Stand on the shore of Busan, South Korea, and you’ll see a glittering blue ocean stretching to the horizon. A recreation ground for South Koreans and visitors from all over the world, this sea — in the summer, full of swimmers, fishing boats and children splashing in the water — looks nothing but peaceful. However, it’s the site of a bitter dispute between Japan and Korea which has its roots in the countries’ linked history.
The histories of Japan and Korea have been intertwined since the 3rd century BC, when Koreans from the southern region of Korea — including modern-day Busan and Gimhae — started to move across to the Kyushu region of Japan. Since then, the relationship between the two countries has been close, with diplomatic exchanges and transfer of ideas and culture in both directions.
During the 6th century, however, tensions rose between Japan and the Korean kingdom of Silla. This was worsened by the actions of Korean pirates, who attacked Japan’s Kyushu region repeatedly in the 9th to the 11th century. By the medieval period, piracy was mainly carried out by the Japanese, who raided the coasts of Korea and China throughout the 16th and 18th centuries.
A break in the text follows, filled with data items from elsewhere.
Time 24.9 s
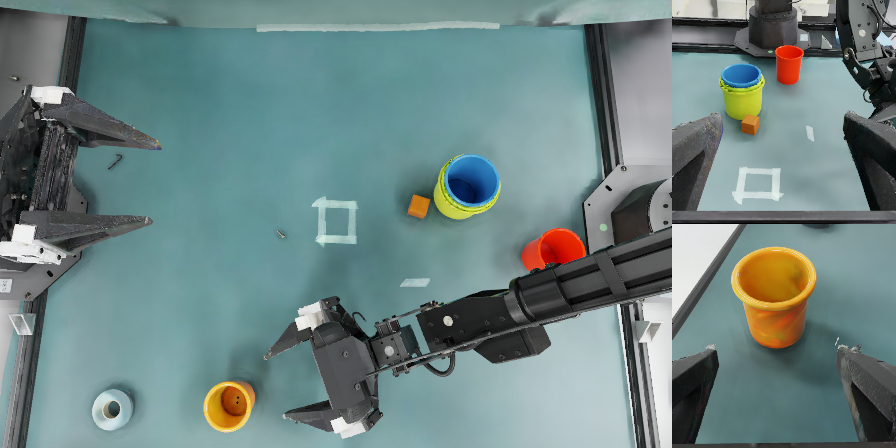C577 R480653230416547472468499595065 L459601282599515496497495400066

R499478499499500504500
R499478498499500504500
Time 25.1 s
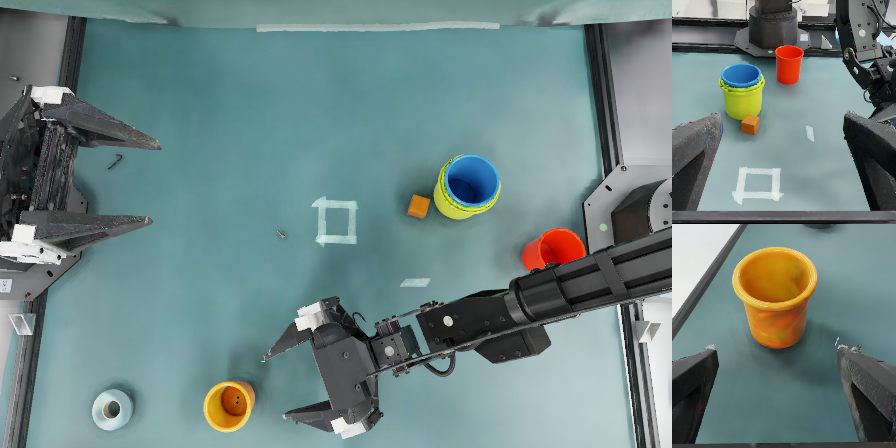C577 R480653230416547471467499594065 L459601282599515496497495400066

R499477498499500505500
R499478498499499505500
In the late 19th century, Japan was concerned about Korea’s international affairs — especially that it seemed to be forming a strong alliance with Russia. To combat this alliance, Japan declared war on Russia. This led to the Japan-Korea treaty of 1905, which made Korea a protectorate of Japan. From this point on, the power balance between Japan and Korea tipped in Japan’s favour, and in 1910, the signing of the Japan-Korea Annexation Treaty formalised Japan’s takeover of the country.
This takeover is at the crux of the sea’s naming dispute. Koreans argue that as the name Sea of Japan only came into widespread international use during the Japanese annexation of Korea — which lasted from 1910 until 1945 — and as the name was imposed upon them during colonial rule, it thus has no legitimacy. Japan argues that the name was in use much earlier. Both countries have conducted studies of historical maps, but have produced different results.
The atrocities committed during wartime — a notable example is the Japanese use of ‘comfort women’, young Korean women who were forced into Japanese military brothels — strained Korean-Japanese relations to the point that following the end of World War II and Korean independence, South Korea did not resume trade relations with Japan again until 1965.
Whilst trade and diplomatic relations have improved drastically since then, and Japan is a popular holiday destination for young Koreans, there is still strong feeling about the sea’s name from both Korea and Japan. In 2017 a Korean high school student sent no fewer than five requests to have its name amended from Sea of Japan to East Sea when it was mentioned on British website The Stack. Korean-Americans successfully lobbied the State of Virginia in 2014 to pass legislation requiring schools to use textbooks which contained both names. In 2017, the Japanese government called on tourists to report maps which labelled the body of water as the East Sea.
It’s made more difficult by the fact that East Sea geographically locates the sea solely in relation to the Korean peninsula, which could lead to confusion on international maps — after all, there are a number of other ‘East Seas’ around the globe. Sea of Japan, on the other hand, implies a possession which Korea finds untenable, with the memory of Japanese forced annexation fresh in the country’s collective memory. In 2006, Korean prime minister Roh Moo Hyun floated the idea of an entirely new name as a compromise — the Sea of Peace or Sea of Friendship. Japan was less keen, however, vetoing the name change. For the time being, it looks as though both names are here to stay. Many international maps include both terms, which — as in the case of other contested names — represents the best short-term solution to the naming dispute.